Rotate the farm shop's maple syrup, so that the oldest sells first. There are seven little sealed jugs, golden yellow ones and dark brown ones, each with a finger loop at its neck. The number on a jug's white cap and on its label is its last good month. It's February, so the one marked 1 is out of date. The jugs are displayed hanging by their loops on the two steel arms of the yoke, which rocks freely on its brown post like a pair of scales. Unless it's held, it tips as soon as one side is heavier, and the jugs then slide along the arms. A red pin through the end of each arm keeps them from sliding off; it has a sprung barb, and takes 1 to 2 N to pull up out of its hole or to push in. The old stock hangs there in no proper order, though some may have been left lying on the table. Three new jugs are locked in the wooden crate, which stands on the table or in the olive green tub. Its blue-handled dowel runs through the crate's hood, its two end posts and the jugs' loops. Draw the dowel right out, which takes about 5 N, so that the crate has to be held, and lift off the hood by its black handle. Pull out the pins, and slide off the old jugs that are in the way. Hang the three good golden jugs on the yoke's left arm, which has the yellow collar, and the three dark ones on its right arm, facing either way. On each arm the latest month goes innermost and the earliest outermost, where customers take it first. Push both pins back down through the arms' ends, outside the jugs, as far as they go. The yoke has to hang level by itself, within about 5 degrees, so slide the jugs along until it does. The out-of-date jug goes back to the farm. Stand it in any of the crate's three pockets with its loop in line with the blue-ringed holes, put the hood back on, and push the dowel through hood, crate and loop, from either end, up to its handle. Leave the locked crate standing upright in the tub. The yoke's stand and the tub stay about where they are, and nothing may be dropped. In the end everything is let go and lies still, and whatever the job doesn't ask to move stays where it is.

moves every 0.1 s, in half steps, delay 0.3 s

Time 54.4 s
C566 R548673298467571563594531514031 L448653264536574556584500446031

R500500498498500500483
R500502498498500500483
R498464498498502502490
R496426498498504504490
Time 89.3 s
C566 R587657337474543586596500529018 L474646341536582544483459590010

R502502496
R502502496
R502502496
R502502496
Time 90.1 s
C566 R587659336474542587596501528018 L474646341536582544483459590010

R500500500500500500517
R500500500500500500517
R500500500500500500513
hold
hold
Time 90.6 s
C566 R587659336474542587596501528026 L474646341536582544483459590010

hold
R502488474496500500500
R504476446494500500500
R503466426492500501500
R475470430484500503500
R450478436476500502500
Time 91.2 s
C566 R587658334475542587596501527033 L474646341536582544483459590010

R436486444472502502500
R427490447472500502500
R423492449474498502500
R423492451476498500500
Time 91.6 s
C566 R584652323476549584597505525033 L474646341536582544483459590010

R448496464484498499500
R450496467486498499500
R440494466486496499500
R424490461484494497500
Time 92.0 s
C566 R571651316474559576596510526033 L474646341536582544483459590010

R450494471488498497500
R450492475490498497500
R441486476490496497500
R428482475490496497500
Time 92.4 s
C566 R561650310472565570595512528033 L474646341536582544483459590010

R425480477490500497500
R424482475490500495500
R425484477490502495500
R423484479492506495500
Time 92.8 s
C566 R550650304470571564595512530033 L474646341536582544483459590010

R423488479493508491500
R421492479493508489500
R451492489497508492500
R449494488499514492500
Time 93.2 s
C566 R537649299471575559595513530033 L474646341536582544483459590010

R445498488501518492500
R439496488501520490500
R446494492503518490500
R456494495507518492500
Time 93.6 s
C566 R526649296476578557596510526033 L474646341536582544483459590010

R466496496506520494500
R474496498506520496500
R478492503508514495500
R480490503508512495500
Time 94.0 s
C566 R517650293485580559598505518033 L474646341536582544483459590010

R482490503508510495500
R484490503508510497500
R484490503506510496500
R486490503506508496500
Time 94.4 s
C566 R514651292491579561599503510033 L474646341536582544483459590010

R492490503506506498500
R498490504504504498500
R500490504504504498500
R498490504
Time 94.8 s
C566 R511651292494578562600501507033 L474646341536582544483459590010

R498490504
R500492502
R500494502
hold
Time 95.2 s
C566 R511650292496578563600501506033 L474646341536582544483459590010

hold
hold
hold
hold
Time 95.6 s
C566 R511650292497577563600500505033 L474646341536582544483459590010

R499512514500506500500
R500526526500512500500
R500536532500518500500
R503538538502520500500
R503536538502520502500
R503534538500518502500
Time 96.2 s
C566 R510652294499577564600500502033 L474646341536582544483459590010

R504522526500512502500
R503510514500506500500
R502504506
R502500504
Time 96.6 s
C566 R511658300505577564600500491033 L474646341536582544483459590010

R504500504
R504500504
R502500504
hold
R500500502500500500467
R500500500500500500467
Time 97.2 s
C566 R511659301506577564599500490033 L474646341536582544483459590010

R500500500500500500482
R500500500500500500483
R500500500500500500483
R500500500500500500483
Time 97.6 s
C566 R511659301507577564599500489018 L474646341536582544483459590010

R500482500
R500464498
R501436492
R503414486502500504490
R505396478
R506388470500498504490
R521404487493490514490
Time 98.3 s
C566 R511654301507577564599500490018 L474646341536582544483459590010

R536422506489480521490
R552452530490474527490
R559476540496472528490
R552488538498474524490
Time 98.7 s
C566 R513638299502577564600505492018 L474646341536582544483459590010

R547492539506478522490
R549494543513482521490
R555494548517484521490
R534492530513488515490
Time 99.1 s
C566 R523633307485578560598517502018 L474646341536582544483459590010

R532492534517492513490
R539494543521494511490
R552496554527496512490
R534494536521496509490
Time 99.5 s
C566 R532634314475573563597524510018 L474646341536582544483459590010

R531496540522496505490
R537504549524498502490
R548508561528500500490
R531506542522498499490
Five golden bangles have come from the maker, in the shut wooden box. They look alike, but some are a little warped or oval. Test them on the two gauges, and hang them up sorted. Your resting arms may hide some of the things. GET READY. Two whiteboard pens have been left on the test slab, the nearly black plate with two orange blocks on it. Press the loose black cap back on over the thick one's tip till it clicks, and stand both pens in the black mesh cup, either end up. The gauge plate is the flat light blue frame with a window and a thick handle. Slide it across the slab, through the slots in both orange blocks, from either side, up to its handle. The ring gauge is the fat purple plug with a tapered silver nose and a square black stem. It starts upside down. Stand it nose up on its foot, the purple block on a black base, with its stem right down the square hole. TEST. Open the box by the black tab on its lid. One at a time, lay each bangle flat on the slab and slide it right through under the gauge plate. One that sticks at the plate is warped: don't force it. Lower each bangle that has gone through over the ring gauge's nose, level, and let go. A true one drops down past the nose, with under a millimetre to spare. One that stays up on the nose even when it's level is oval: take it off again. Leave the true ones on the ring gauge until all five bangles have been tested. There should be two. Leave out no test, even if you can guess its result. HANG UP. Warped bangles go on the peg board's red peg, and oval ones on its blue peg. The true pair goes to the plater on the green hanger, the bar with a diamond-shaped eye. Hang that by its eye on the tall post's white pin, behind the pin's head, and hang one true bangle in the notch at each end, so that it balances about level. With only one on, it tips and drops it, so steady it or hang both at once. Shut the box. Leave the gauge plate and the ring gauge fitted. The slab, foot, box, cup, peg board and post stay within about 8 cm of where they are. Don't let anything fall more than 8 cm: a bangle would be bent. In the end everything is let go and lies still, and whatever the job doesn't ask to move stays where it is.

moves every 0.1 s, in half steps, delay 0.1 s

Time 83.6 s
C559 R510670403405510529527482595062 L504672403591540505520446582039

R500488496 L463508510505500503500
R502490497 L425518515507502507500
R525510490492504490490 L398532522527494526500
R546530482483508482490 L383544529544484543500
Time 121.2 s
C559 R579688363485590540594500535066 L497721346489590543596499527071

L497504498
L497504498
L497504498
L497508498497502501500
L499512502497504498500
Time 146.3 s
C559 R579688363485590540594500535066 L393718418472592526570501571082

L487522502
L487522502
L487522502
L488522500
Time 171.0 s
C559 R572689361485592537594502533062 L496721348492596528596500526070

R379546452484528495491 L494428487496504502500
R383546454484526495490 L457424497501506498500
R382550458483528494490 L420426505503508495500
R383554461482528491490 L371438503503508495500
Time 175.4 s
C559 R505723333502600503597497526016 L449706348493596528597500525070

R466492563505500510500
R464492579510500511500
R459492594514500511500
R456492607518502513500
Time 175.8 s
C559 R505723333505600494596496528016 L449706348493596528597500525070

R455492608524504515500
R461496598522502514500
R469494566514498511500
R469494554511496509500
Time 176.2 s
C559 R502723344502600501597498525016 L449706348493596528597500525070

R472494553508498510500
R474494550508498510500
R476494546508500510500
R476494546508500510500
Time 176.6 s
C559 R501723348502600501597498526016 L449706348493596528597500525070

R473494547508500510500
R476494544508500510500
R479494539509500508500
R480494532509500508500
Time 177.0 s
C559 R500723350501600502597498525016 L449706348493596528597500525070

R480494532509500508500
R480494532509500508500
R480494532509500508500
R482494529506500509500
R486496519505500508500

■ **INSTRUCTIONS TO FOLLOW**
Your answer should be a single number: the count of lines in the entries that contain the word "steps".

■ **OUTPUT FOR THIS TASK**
2